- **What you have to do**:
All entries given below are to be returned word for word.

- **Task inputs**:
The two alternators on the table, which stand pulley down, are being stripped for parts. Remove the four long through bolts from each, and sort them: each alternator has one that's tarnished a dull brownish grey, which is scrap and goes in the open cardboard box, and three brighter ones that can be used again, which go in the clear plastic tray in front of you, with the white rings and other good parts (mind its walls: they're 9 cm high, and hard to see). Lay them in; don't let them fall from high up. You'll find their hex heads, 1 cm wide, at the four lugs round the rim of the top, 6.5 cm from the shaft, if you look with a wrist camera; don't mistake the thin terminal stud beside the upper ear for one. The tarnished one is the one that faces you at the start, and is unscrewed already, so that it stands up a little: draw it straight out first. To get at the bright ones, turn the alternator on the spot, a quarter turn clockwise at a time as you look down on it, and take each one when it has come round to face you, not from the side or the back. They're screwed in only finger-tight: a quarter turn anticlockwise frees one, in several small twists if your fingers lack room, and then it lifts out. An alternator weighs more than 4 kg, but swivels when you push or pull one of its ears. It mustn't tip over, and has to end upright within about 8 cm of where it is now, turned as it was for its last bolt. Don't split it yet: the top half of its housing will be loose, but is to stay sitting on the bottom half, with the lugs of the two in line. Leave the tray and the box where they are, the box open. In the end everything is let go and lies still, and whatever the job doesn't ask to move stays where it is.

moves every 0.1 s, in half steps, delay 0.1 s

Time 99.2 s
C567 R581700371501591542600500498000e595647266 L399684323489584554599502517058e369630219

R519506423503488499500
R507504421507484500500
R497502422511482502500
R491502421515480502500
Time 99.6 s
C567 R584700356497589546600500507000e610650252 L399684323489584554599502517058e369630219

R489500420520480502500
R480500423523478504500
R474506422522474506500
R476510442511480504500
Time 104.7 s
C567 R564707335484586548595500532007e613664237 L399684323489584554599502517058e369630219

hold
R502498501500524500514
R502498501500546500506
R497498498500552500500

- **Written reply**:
The two alternators on the table, which stand pulley down, are being stripped for parts. Remove the four long through bolts from each, and sort them: each alternator has one that's tarnished a dull brownish grey, which is scrap and goes in the open cardboard box, and three brighter ones that can be used again, which go in the clear plastic tray in front of you, with the white rings and other good parts (mind its walls: they're 9 cm high, and hard to see). Lay them in; don't let them fall from high up. You'll find their hex heads, 1 cm wide, at the four lugs round the rim of the top, 6.5 cm from the shaft, if you look with a wrist camera; don't mistake the thin terminal stud beside the upper ear for one. The tarnished one is the one that faces you at the start, and is unscrewed already, so that it stands up a little: draw it straight out first. To get at the bright ones, turn the alternator on the spot, a quarter turn clockwise at a time as you look down on it, and take each one when it has come round to face you, not from the side or the back. They're screwed in only finger-tight: a quarter turn anticlockwise frees one, in several small twists if your fingers lack room, and then it lifts out. An alternator weighs more than 4 kg, but swivels when you push or pull one of its ears. It mustn't tip over, and has to end upright within about 8 cm of where it is now, turned as it was for its last bolt. Don't split it yet: the top half of its housing will be loose, but is to stay sitting on the bottom half, with the lugs of the two in line. Leave the tray and the box where they are, the box open. In the end everything is let go and lies still, and whatever the job doesn't ask to move stays where it is.

moves every 0.1 s, in half steps, delay 0.1 s

Time 99.2 s
C567 R581700371501591542600500498000e595647266 L399684323489584554599502517058e369630219

R519506423503488499500
R507504421507484500500
R497502422511482502500
R491502421515480502500
Time 99.6 s
C567 R584700356497589546600500507000e610650252 L399684323489584554599502517058e369630219

R489500420520480502500
R480500423523478504500
R474506422522474506500
R476510442511480504500
Time 104.7 s
C567 R564707335484586548595500532007e613664237 L399684323489584554599502517058e369630219

hold
R502498501500524500514
R502498501500546500506
R497498498500552500500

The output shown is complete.